Working in Fortia
/My Work in Fortia:
Here are some of the various tasks I have done since being in Spain!
Cleaning-
So there is this room, I don’t know what to call it or exactly what it is going to be, but it was described to me as a mix between a library, dinning room, and conference space. Basically the best room of the house. The majority of everything I’ve done has been in this room, it is my best dream and worst nightmare. I love it and I hate it. When I first arrived it was mainly a storage room that had two make shift tables from plywood and sawhorses that took up most of the room. The little bit of the room left was a pile of bags and tools on the ground plus a power washer. The ceiling of this room is magnificent, there is a column in each corner that runs with a white mortar trim in an arch connecting it to each of the other three corners. The spaces in-between the arch are filled with red, brown, and orange bricks (I’m sure they were originally all close to the same color) that are at a minimum 100 years old. Directly above the center point of the room is the intersection of the arches. It conveys both a strong aesthetic and structural purpose. I spent my first week cleaning these with a grinder and a brush attachment. However, if the brick became to dry it would create a lot of particles in the air, so in between brushing I would use the power washer to dampen and clean them. That seems simple enough, but wait there’s more.. Using the power washer created a lot of water on the floor that I would have to scoop out with a bucket and shovel after 2-3 cycles.
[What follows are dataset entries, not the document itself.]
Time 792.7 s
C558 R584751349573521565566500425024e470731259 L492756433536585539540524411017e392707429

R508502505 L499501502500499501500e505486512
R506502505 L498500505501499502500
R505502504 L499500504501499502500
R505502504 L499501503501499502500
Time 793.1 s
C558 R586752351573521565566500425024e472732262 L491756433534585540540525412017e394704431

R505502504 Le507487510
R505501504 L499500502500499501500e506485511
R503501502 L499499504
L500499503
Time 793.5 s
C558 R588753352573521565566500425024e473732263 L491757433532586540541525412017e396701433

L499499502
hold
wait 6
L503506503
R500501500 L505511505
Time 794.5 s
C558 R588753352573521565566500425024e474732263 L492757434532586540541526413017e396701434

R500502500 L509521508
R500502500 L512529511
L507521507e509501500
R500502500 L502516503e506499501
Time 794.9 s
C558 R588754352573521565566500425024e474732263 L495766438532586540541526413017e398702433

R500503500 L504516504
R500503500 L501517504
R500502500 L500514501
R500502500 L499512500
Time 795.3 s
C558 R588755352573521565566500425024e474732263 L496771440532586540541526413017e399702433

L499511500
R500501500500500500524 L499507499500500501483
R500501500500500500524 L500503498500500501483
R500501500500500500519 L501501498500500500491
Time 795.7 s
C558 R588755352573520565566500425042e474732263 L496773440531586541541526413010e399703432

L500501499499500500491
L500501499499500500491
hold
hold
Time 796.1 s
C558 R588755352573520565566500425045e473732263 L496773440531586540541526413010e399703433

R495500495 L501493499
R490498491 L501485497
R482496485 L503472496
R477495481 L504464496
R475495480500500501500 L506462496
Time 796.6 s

Somewhere along the line my host and the guy who instructs us on what to do came into my room and decided it would be cool if they made some recessed shelves. After breaking through the wall to see the kind of space available, he realized he wanted to break a lot of other stuff in the room.
Breaking-
Say no more Fam, I destroyed 4 pillars, 2 sections in each wall, a shelf that was already recessed that they wanted to go further, and numerous holes to run conduit. The destruction happened like a whirlwind. I stood in this room looking at the chalk outlines designating where my hammer would land its blows. I started with the columns. With my first swings I could not tell if they were solid or hollow, but once I broke through in a small area it started a chain reaction of systematic crumbling. Behind each of the columns were the true column that was supporting the ceiling. They were aged stones and mortar that was nearly dust. Then I took to the walls, they needed to be a bit more precise so I used a chisel to make my outline before I laid waste to the area inside the chalk. By the time I was finished we were all walking nearly 6 inches off the ground because of all the rubble. The breaking that took all of a few hours max, took an entire day to clean. Then came the precision cuts. Obviously I couldn’t leave the walls in such disarray, but cutting brick is tricky business so we had to order a special mask that would allow me to breathe without getting brick dust in my lungs. After the mask arrived I went back to work, but there was another challenge. My room was connected to the hallway that was connected to the kitchen and it was the room that all other rooms in the downstairs ran through before reaching a door, so when it came time to cut the other rooms would get dusted out in order for me to have proper ventilation. Even with the breeze blowing through the room I felt like I was walking in the eye of Jupiter, my vision was obstructed with an orange haze. It took 2 days to make all the cuts with this massive saw that was as big around as me. After the dust settled and we spent hours cleaning it off all the surfaces and floor it became time to build.
Building-
The columns I had torn down needed to be rebuilt but with large stones, the recessed shelving needed to be rebuilt and reinforced with concrete, and the walls needed to be covered in drywall. The stone columns, my greatest accomplishment and biggest frustration. I remember the haste with which I built the first two, focused only on trying to remain level and having a flat face. This seems easy enough, but a flat face with round stones is not quite what it seems. Also, in the beginning our stone selection was few and far between. However, we made it work… Until, we must have been halfway through the third column when the host came in and decided she did not like how it looked because she thought an extremely large stone should be at the base of each. So we tore them down…. one by one… stone by stone.. There was a solid week that I dreamt of the perfect stones for each column every night. I would walk the streets observing other stone walls, taking note of the color of the mortar, the thickness of it between the stones, whether there were any patterns or not, what the faces of the stones looked like. So, from scratch I began again, determined. This time my column would have structural stability, heaps of mortar, a dazzling face, and a perfect fit that made any observer think that it had been 3d printed. One day after work we went to a field about 1.5 miles away and it was littered with stones of all sizes, some that are probably more properly called boulders and others that would be idealistic for the most minute of decorations. I wasn’t sure if it was one of my dreams because I walked around hand picking the exact stones that would go in the exact locations of each column. Which stones would be perfect corner pieces and which would be used on the narrow strip of the 3rd column. After days of working on it here and there, finding the perfect mixture of mortar, and losing a few finger tips I was finally finished.
Odds and ends-
Since then I have also measured, cut, fit, and stuck a decent amount of dry wall. We went to an abandoned mansion and “liberated” around 200 brick tiles one by one using the most careful of swings so that they would not crack. I have cleaned hundreds of stones. Cut steel, laid concrete, and cleaned an unrealistic amount because everything is always dirty.